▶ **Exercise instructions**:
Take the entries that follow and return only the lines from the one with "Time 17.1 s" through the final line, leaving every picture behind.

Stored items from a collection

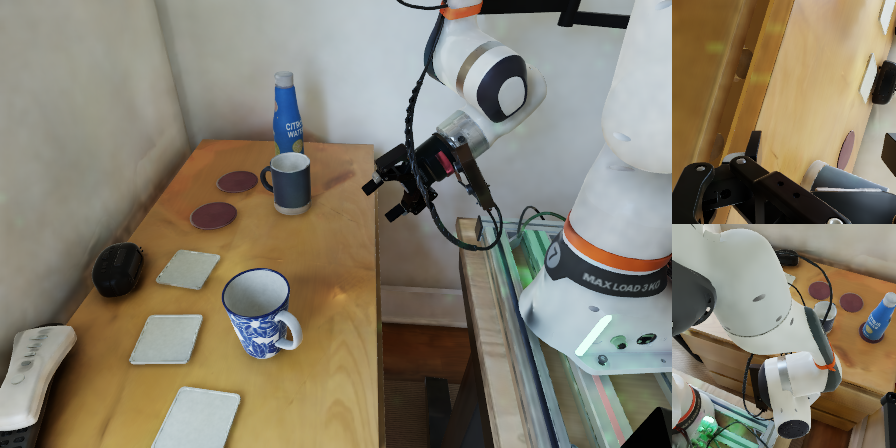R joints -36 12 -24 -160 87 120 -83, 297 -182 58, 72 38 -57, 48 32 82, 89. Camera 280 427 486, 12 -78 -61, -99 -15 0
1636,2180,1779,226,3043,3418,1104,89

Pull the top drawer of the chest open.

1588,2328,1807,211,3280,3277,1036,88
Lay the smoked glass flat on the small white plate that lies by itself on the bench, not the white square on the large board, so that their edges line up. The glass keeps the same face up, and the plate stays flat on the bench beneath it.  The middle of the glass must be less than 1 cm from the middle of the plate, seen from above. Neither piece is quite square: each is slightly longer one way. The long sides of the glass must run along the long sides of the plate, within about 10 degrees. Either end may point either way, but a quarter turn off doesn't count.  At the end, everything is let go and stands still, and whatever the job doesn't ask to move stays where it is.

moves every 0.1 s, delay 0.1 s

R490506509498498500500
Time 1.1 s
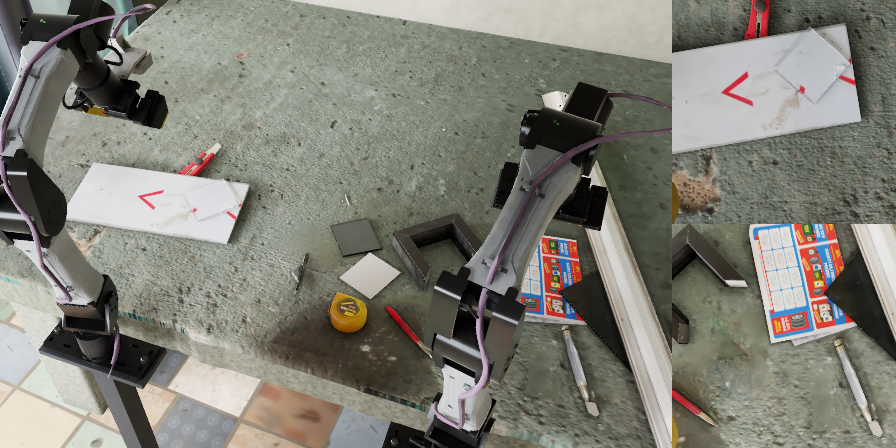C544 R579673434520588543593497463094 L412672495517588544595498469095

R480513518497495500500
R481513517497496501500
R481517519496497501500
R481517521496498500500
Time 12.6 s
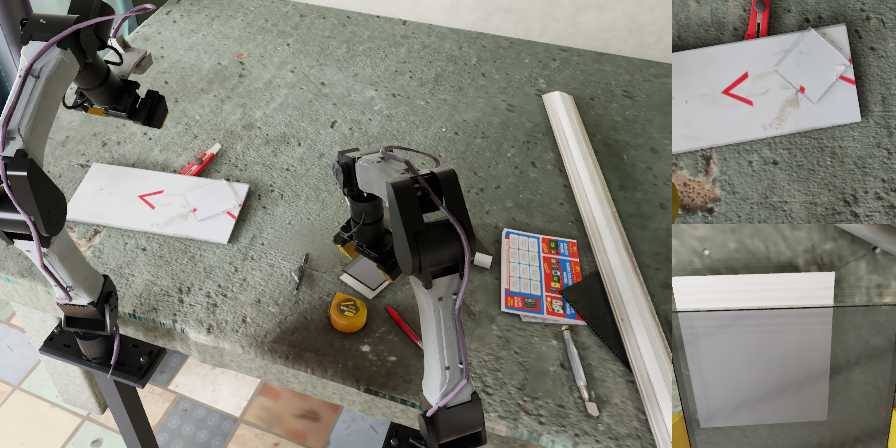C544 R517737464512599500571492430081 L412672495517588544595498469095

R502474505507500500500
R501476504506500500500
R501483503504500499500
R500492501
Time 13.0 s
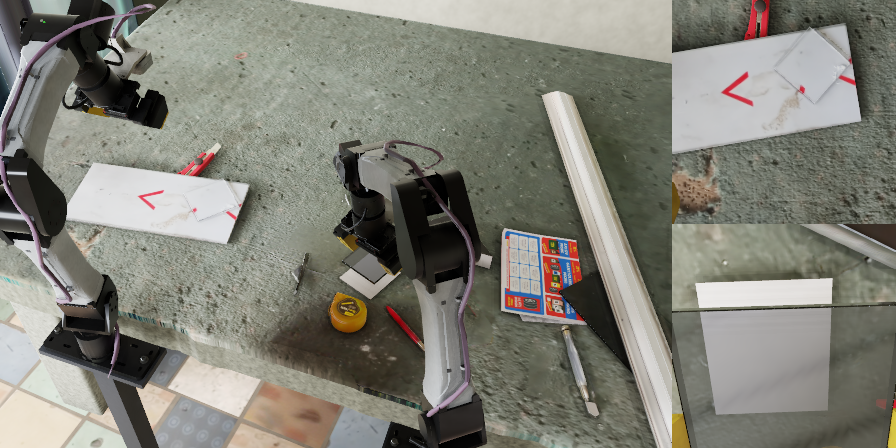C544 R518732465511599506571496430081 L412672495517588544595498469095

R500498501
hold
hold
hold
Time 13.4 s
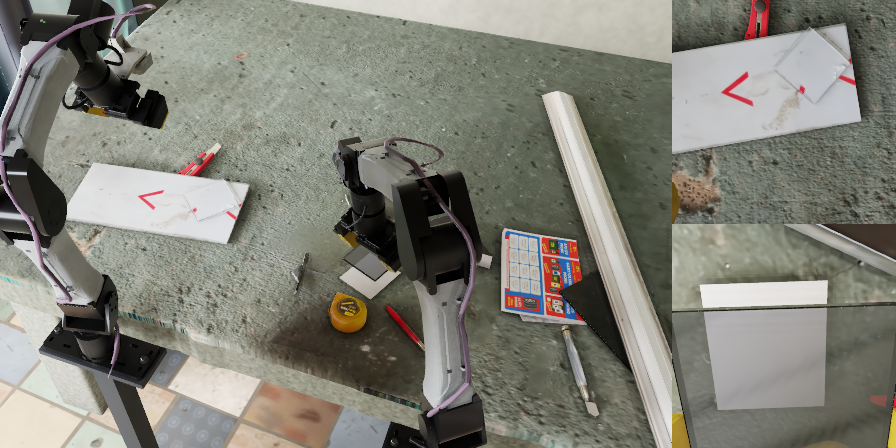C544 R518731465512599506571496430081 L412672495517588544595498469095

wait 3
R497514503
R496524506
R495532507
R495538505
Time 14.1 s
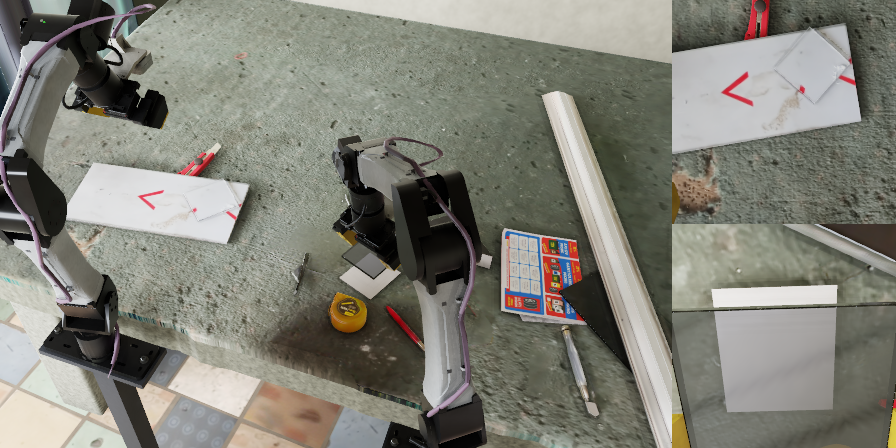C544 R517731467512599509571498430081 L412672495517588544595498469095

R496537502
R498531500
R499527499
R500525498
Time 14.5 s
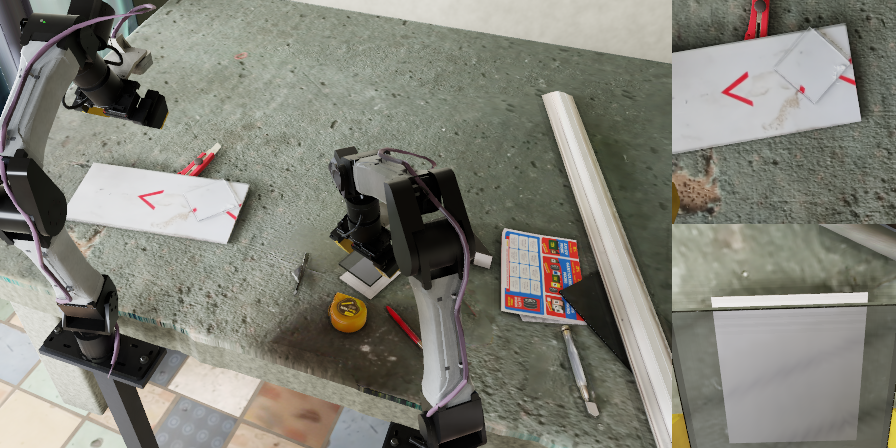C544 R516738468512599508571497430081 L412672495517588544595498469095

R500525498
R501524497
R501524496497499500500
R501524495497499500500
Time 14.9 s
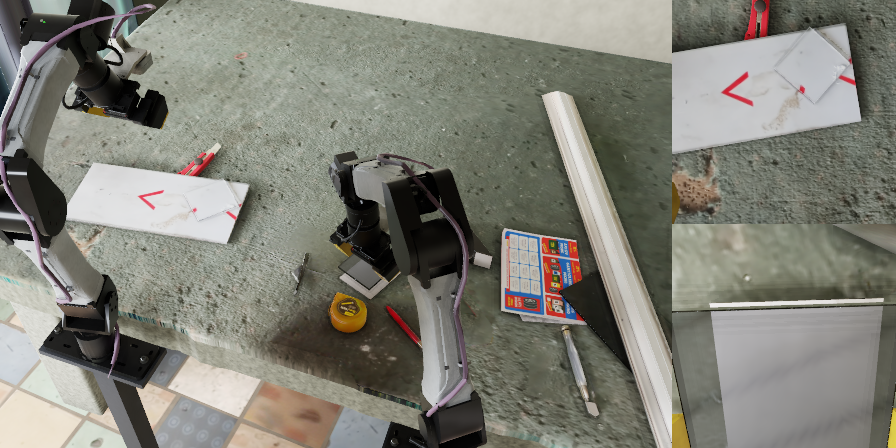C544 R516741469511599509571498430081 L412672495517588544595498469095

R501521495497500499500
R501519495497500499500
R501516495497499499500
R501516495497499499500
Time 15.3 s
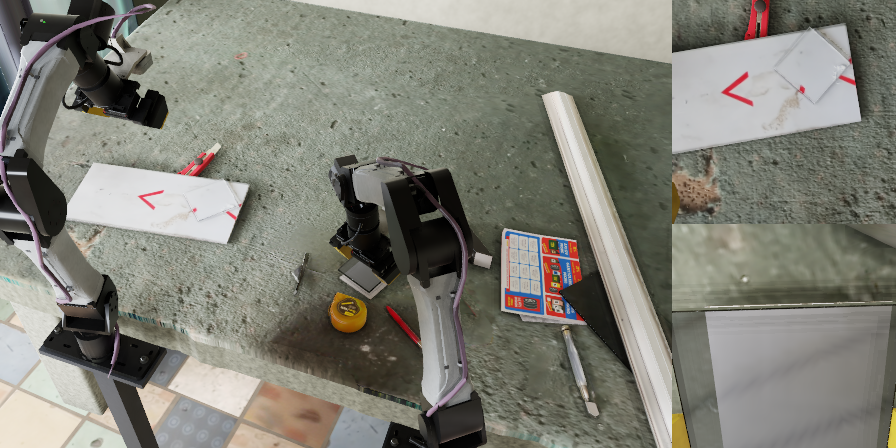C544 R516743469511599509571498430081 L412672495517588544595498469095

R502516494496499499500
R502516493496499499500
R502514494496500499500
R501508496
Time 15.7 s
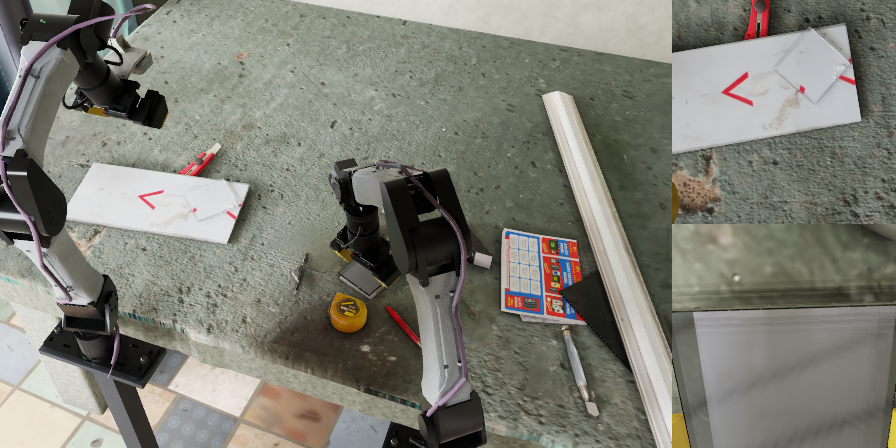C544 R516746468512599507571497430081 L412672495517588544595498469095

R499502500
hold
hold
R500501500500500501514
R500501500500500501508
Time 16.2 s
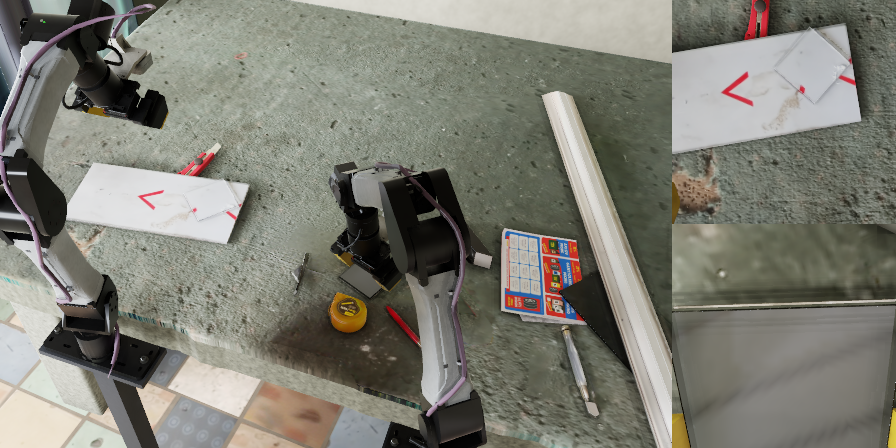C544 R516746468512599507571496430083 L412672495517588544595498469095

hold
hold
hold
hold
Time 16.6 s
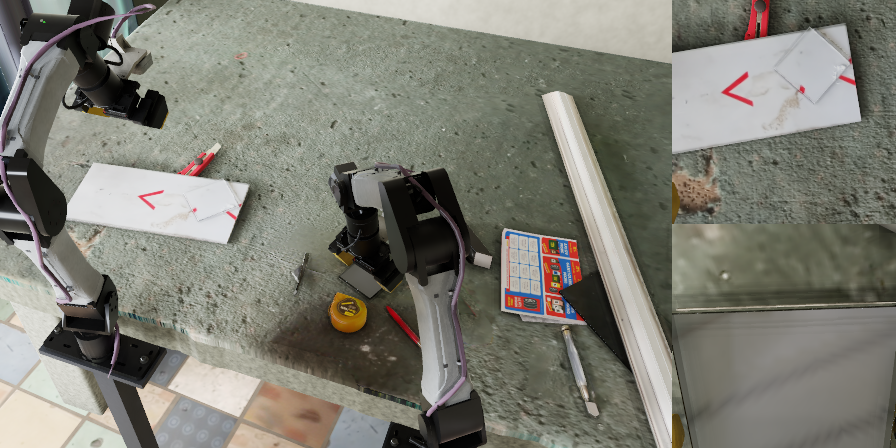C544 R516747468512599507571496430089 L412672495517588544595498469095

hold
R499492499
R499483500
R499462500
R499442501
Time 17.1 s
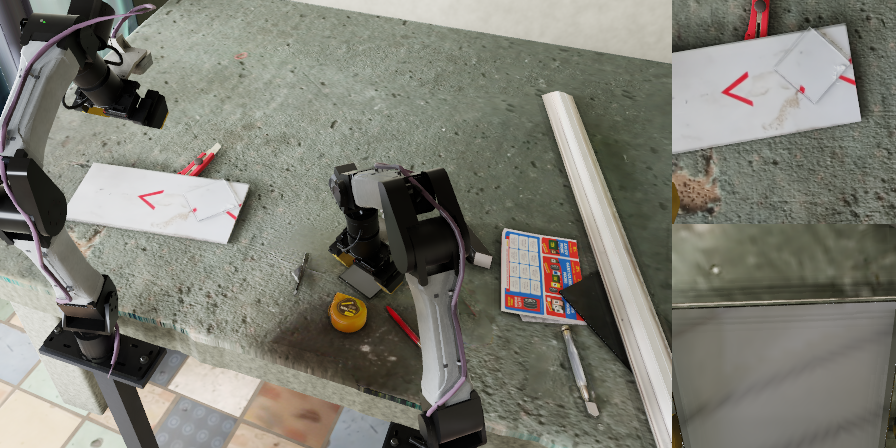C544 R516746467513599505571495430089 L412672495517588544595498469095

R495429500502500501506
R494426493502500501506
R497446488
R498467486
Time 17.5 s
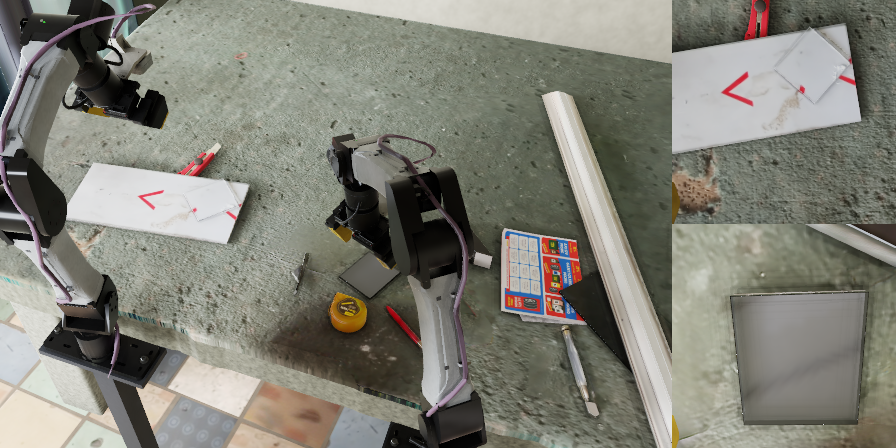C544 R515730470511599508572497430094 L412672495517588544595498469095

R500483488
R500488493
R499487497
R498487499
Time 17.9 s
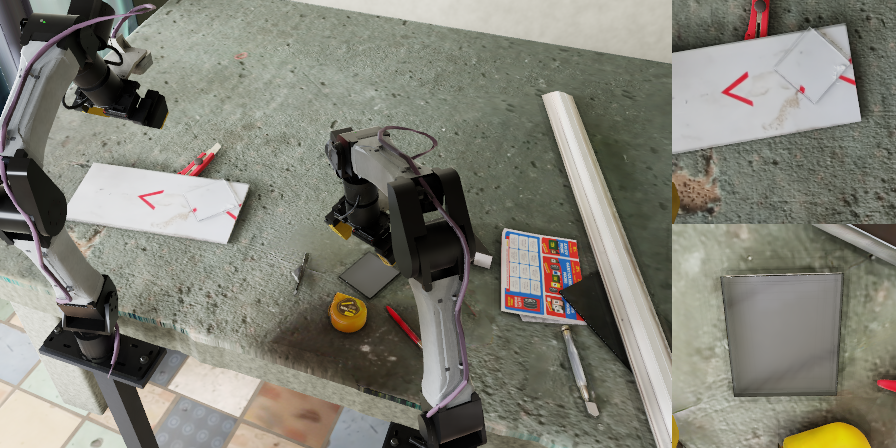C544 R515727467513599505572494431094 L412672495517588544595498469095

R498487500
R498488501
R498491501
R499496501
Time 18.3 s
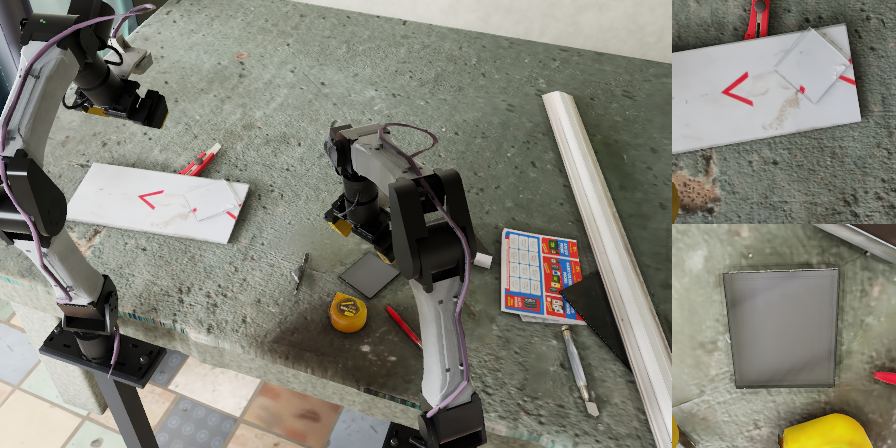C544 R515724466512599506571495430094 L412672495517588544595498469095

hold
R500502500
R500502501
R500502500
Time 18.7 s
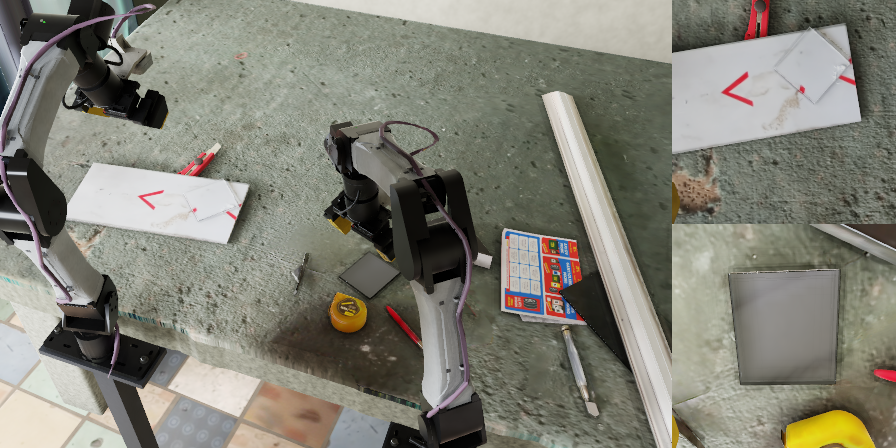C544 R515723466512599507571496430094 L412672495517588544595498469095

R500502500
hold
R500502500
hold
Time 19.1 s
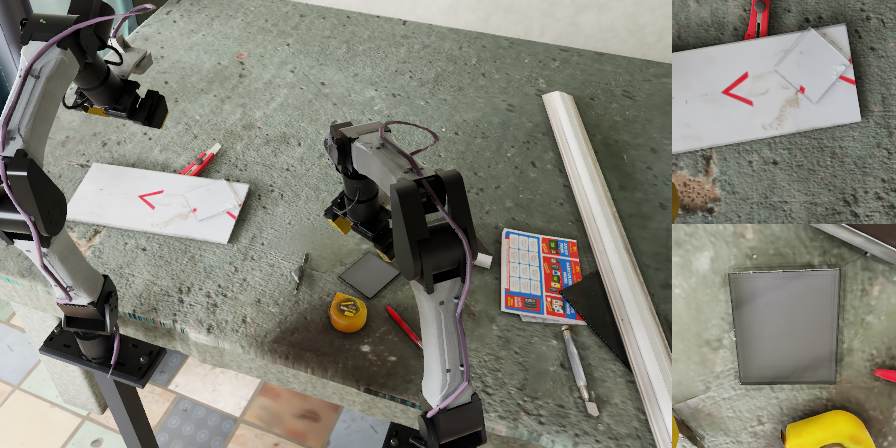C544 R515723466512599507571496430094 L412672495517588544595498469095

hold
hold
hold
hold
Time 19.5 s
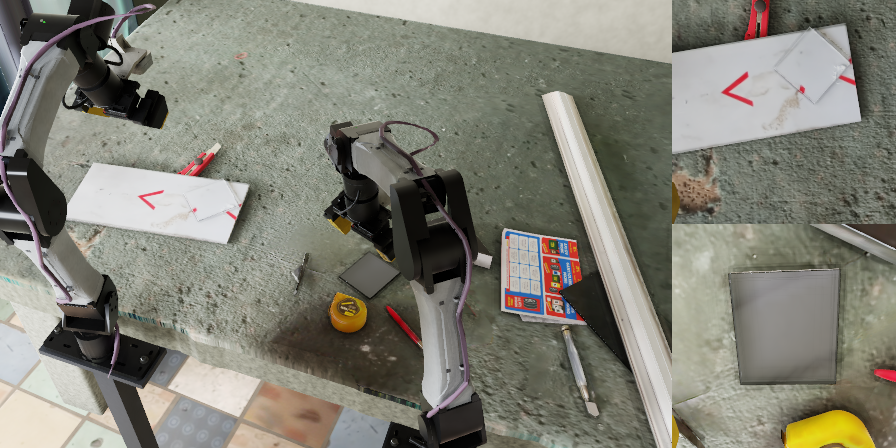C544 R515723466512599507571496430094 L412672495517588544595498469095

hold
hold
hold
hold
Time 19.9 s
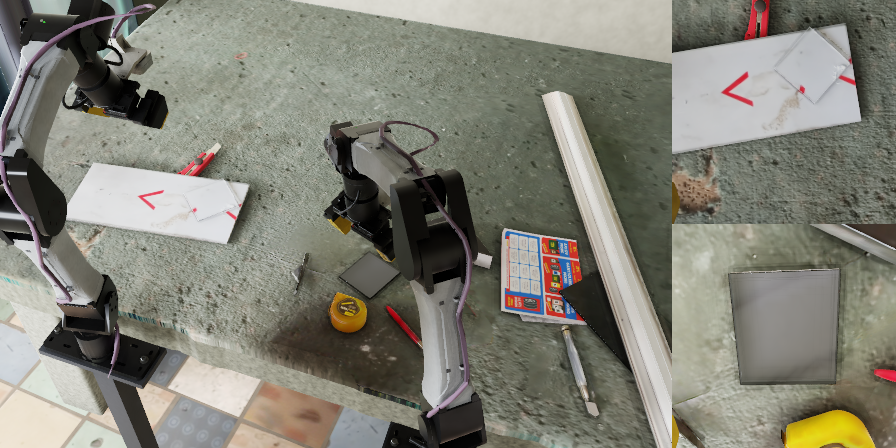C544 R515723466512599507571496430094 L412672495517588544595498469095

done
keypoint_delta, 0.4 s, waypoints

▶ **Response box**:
Time 17.1 s
C544 R516746467513599505571495430089 L412672495517588544595498469095

R495429500502500501506
R494426493502500501506
R497446488
R498467486
Time 17.5 s
C544 R515730470511599508572497430094 L412672495517588544595498469095

R500483488
R500488493
R499487497
R498487499
Time 17.9 s
C544 R515727467513599505572494431094 L412672495517588544595498469095

R498487500
R498488501
R498491501
R499496501
Time 18.3 s
C544 R515724466512599506571495430094 L412672495517588544595498469095

hold
R500502500
R500502501
R500502500
Time 18.7 s
C544 R515723466512599507571496430094 L412672495517588544595498469095

R500502500
hold
R500502500
hold
Time 19.1 s
C544 R515723466512599507571496430094 L412672495517588544595498469095

hold
hold
hold
hold
Time 19.5 s
C544 R515723466512599507571496430094 L412672495517588544595498469095

hold
hold
hold
hold
Time 19.9 s
C544 R515723466512599507571496430094 L412672495517588544595498469095

done
keypoint_delta, 0.4 s, waypoints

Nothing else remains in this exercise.